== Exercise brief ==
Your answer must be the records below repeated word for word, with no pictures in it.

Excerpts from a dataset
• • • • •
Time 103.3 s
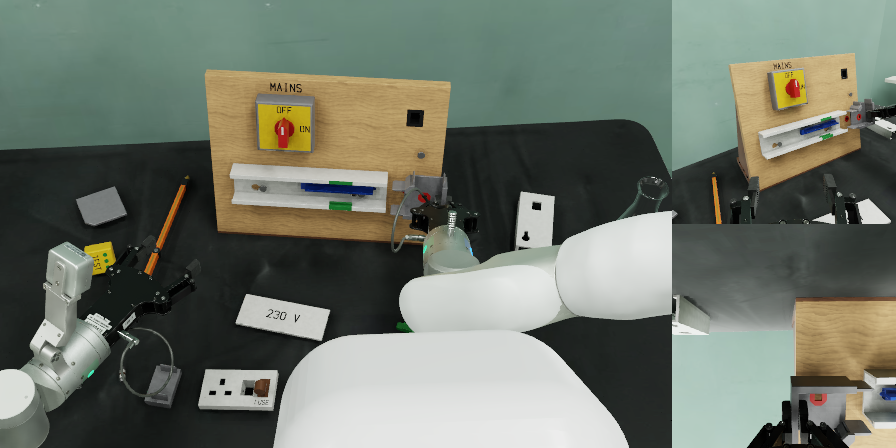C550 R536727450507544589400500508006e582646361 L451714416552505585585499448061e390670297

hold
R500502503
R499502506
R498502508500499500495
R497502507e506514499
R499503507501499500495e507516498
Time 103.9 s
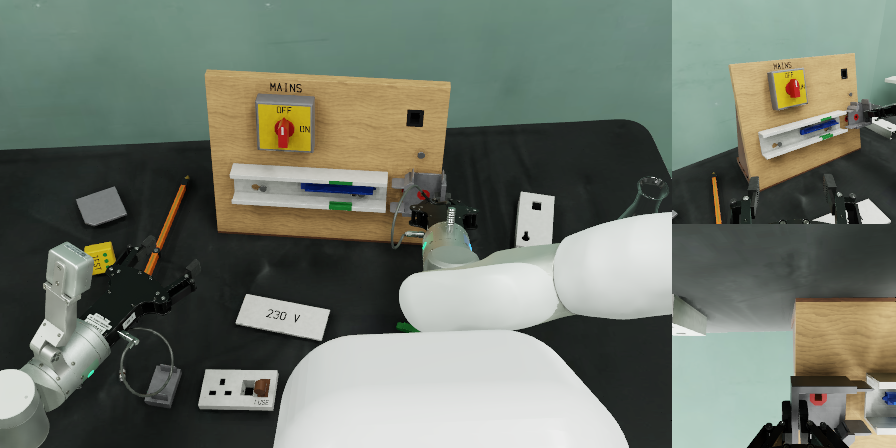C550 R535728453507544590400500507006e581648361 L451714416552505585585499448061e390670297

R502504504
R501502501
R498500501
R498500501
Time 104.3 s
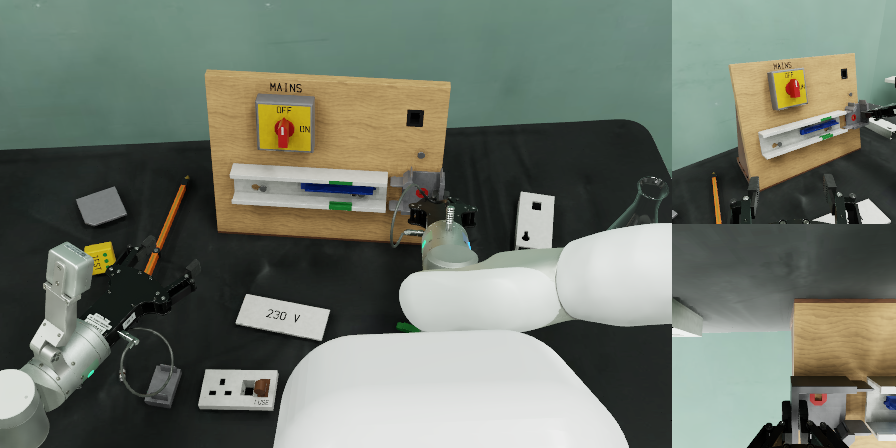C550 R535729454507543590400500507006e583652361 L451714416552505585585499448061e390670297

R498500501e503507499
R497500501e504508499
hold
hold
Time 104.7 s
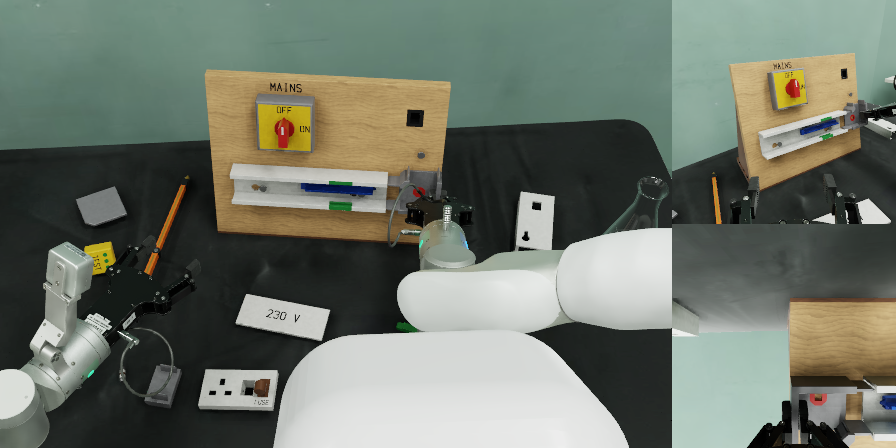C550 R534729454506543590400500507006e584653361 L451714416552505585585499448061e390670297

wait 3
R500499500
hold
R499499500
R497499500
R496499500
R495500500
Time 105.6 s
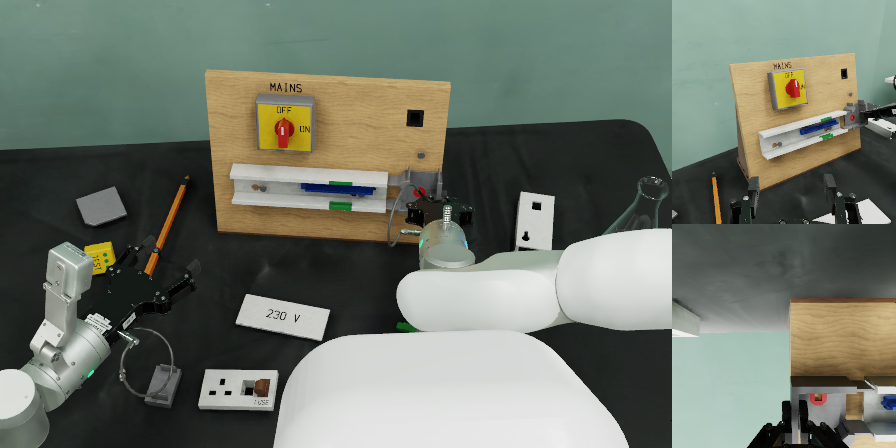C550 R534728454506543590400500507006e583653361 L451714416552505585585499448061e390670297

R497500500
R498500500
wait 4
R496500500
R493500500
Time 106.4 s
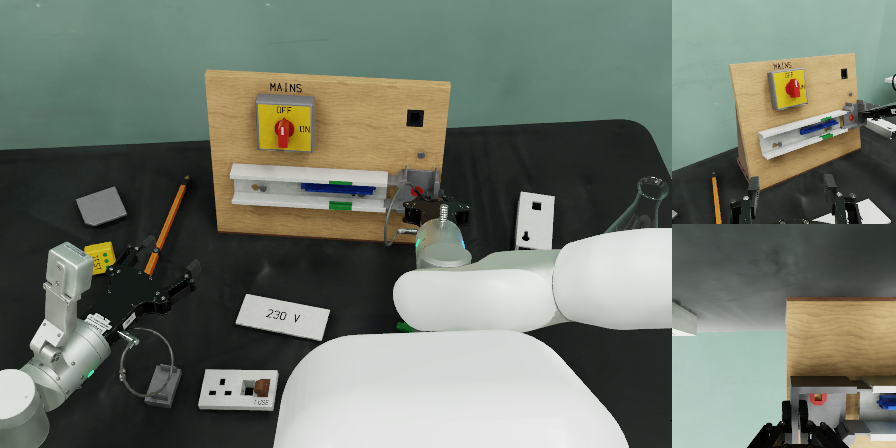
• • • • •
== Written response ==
Time 103.3 s
C550 R536727450507544589400500508006e582646361 L451714416552505585585499448061e390670297

hold
R500502503
R499502506
R498502508500499500495
R497502507e506514499
R499503507501499500495e507516498
Time 103.9 s
C550 R535728453507544590400500507006e581648361 L451714416552505585585499448061e390670297

R502504504
R501502501
R498500501
R498500501
Time 104.3 s
C550 R535729454507543590400500507006e583652361 L451714416552505585585499448061e390670297

R498500501e503507499
R497500501e504508499
hold
hold
Time 104.7 s
C550 R534729454506543590400500507006e584653361 L451714416552505585585499448061e390670297

wait 3
R500499500
hold
R499499500
R497499500
R496499500
R495500500
Time 105.6 s
C550 R534728454506543590400500507006e583653361 L451714416552505585585499448061e390670297

R497500500
R498500500
wait 4
R496500500
R493500500
Time 106.4 s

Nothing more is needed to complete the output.